US hospitals pass 78% of the costs of all adverse events and 70% of the costs of negligent injuries to other payers, says a report by Harvard researchers. Their report, published in the Journal of Empirical Legal Studies (2007;4:835-60), says that these other payers include the Medicare insurance plan for elderly people, health insurance companies, disability insurance programmes, and injured patients and their families.
Medical errors cost $17bn (£8.6bn; €10.7bn) to $29bn a year in the United States, estimates the Institute of Medicine. Advocates for patients’ safety have tried to persuade hospitals that the cost of malpractice lawsuits and adverse events are a “business case” for improving safety, the authors of the report write. However, the study found that hospitals shift most of the costs of injury to other parties and therefore have little economic incentive to improve patient safety.
The study was funded by the non-profit Commonwealth Fund, which promotes improvements in the US healthcare system.
The report’s lead author, Michelle Mello, a professor at the Harvard School of Public Health, said that the authors used previously collected data on the costs of 465 injuries, including 127 negligent injuries, at 24 teaching and non-teaching hospitals in Utah and Colorado in 1992.
The authors used a cost model that included economic and non-economic losses. These included longer hospital stays or days spent in intensive care, outpatient visits, prescription drugs, medical equipment and supplies, home health care, physical therapy and rehabilitation, and nursing home care.

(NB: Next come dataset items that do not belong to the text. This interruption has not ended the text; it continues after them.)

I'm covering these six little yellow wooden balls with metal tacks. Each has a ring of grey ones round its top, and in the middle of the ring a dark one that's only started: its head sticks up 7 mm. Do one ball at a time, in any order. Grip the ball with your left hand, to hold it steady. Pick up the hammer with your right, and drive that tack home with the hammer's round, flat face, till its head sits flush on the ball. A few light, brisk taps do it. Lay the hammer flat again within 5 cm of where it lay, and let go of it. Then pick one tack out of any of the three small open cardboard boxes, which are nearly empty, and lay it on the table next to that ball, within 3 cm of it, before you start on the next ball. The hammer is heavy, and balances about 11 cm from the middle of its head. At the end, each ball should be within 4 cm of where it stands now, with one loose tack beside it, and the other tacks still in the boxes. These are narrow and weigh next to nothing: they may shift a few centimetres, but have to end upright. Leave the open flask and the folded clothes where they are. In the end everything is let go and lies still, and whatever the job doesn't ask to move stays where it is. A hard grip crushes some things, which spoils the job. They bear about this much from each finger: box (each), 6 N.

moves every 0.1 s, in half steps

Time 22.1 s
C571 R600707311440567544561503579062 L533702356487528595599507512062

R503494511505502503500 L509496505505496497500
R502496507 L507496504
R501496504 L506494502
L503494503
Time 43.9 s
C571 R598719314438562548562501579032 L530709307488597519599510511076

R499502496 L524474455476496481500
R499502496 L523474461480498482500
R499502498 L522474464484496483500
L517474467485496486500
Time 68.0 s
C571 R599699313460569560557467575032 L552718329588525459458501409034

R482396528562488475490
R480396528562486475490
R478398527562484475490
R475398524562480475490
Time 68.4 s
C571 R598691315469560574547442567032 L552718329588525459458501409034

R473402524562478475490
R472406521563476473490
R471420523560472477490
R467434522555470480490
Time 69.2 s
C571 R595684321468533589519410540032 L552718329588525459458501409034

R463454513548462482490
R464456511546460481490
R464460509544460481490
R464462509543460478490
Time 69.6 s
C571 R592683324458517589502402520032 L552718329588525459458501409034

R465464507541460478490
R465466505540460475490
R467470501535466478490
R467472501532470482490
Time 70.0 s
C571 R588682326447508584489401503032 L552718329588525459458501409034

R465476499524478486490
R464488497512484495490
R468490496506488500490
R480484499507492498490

They also included disability payments, burial costs, and lost wages, fringe benefits, and household production.
Only 2-3% of patients who are injured by negligence go on to file malpractice claims, the researchers found, and only about half of these recover compensation through lawsuits.
Injuries from operations were the most common type among the 465 injuries found, then drug errors, medical procedure errors, incorrect or delayed diagnosis or treatment, postpartum and neonatal errors, anaesthesia errors, and others.
The total societal cost of all 465 injuries was about $439m, including $270m for the 127 negligent injuries. The average cost per injury was $58 766 for all adverse events but was $113 280 for negligent injuries, the authors said. The higher cost of negligent injuries was due to non-economic losses.
The study found that each adverse event cost the hospital an average of $2013, and each negligent injury cost an average of $1246. The remainder of the costs was passed on to insurers, patients, and their families.
The biggest reason for hospitals’ ability to pass on costs was “the very low percentage of injuries that are compensated through the tort liability system,” the authors wrote. They argue that the way to revitalise the “business case” for patient safety is for insurers to direct patients to hospitals with a good safety record, for insurers to refuse to pay costs arising from medical errors, and for “health courts” to be established where cases would be adjudicated by administrative law judges who specialise in medical injury claims.
Such courts would be more efficient than the current medical liability system and would expand the group of patients liable for injury compensation, the authors say.